OpenAI says it’s “impossible” to create useful AI models without copyrighted material

sculd@beehaw.org · 10 months ago

OpenAI says it’s “impossible” to create useful AI models without copyrighted material

Critical_Insight@feddit.uk · 10 months ago

There’s not a musician that havent heard other songs before. Not a painter that haven’t seen other painting. No comedian that haven’t heard jokes. No writer that haven’t read books.

AI haters are not applying the same standards to humans that they do to generative AI. Obviously this is not to say that AI can’t plagiarize. If it’s spitting out sentences that are direct quotes from an article someone wrote before and doesn’t disclose the source then yeah that is an issue. There’s however a limit after which the output differs enough from the input that you can’t claim it’s stealing even if perfectly mimics the style of someone else.
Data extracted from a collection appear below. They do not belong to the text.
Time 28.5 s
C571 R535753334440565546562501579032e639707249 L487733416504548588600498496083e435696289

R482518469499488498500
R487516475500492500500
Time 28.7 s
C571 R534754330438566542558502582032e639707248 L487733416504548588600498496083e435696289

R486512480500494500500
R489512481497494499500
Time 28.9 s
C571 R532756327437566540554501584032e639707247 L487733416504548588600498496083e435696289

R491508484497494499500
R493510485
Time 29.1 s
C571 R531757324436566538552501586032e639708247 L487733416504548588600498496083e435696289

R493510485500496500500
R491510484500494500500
Just because DallE creates pictures that have getty images watermark on them it doesn’t mean the picture itself is a direct copy from their database. If anything it’s the use of the logo that’s the issue. Not the picture.

sculd@beehaw.org · 10 months ago

Said in another thread but I will repeat here. AIs are not humans. AIs’ creative process and learning process are also different.

AIs are being used to make profit for executives while creators suffer.

Critical_Insight@feddit.uk · 10 months ago

That sucks for the creators ofcourse but if AI creates better content that’s where people will go. That’s a big if though especially in the near future

sour@kbin.social · 10 months ago

better

BraveSirZaphod@kbin.social · 10 months ago

AI haters are not applying the same standards to humans that they do to generative AI

I don’t think it should go unquestioned that the same standards should apply. No human is able to look at billions of creative works and then create a million new works in an hour. There’s a meaningfully different level of scale here, and so it’s not necessarily obvious that the same standards should apply.

If it’s spitting out sentences that are direct quotes from an article someone wrote before and doesn’t disclose the source then yeah that is an issue.

A fundamental issue is that LLMs simply cannot do this. They can query a webpage, find a relevant chunk, and spit that back at you with a citation, but it is simply impossible for them to actually generate a response to a query, realize that they’ve generated a meaningful amount of copyrighted material, and disclose its source, because it literally does not know its source. This is not a fixable issue unless the fundamental approach to these models changes.